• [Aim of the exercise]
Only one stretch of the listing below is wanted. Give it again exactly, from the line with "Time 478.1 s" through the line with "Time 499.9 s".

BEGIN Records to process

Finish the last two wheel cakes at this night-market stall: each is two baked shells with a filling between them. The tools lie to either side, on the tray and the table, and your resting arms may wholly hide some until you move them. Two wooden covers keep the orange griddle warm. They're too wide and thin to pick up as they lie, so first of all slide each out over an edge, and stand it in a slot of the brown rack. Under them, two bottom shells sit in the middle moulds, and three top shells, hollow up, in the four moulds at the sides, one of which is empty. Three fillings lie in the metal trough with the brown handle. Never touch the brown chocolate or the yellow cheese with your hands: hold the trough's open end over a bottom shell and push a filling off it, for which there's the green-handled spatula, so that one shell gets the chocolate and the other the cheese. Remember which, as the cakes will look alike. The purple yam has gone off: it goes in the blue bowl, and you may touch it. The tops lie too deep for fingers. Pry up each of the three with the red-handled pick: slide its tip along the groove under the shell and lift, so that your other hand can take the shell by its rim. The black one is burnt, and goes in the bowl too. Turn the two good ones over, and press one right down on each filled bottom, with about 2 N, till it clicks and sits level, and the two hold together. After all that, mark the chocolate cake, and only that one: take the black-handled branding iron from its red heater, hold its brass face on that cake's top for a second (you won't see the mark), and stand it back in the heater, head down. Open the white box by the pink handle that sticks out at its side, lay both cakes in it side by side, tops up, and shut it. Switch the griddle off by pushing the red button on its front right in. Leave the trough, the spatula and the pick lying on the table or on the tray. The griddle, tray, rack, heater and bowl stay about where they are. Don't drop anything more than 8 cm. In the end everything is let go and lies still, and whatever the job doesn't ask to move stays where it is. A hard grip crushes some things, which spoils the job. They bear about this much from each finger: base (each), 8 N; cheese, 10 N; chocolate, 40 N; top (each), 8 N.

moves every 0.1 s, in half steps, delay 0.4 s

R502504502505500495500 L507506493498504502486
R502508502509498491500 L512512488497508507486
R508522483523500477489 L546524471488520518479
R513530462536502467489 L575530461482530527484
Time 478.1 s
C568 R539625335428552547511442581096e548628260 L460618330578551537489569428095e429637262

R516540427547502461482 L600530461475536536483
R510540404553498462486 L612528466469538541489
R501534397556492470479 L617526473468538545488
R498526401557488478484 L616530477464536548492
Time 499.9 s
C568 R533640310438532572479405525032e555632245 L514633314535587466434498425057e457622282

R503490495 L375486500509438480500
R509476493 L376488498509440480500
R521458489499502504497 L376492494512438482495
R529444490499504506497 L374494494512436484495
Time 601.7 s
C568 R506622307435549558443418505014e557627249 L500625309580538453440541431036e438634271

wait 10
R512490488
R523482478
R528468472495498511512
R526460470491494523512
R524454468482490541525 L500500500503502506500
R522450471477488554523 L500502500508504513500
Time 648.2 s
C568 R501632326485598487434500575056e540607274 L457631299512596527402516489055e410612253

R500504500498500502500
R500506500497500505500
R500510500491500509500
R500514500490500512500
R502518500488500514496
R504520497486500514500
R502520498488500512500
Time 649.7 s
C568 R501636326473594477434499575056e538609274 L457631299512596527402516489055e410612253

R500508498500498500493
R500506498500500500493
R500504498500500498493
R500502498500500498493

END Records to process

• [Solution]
Time 478.1 s
C568 R539625335428552547511442581096e548628260 L460618330578551537489569428095e429637262

R516540427547502461482 L600530461475536536483
R510540404553498462486 L612528466469538541489
R501534397556492470479 L617526473468538545488
R498526401557488478484 L616530477464536548492
Time 499.9 s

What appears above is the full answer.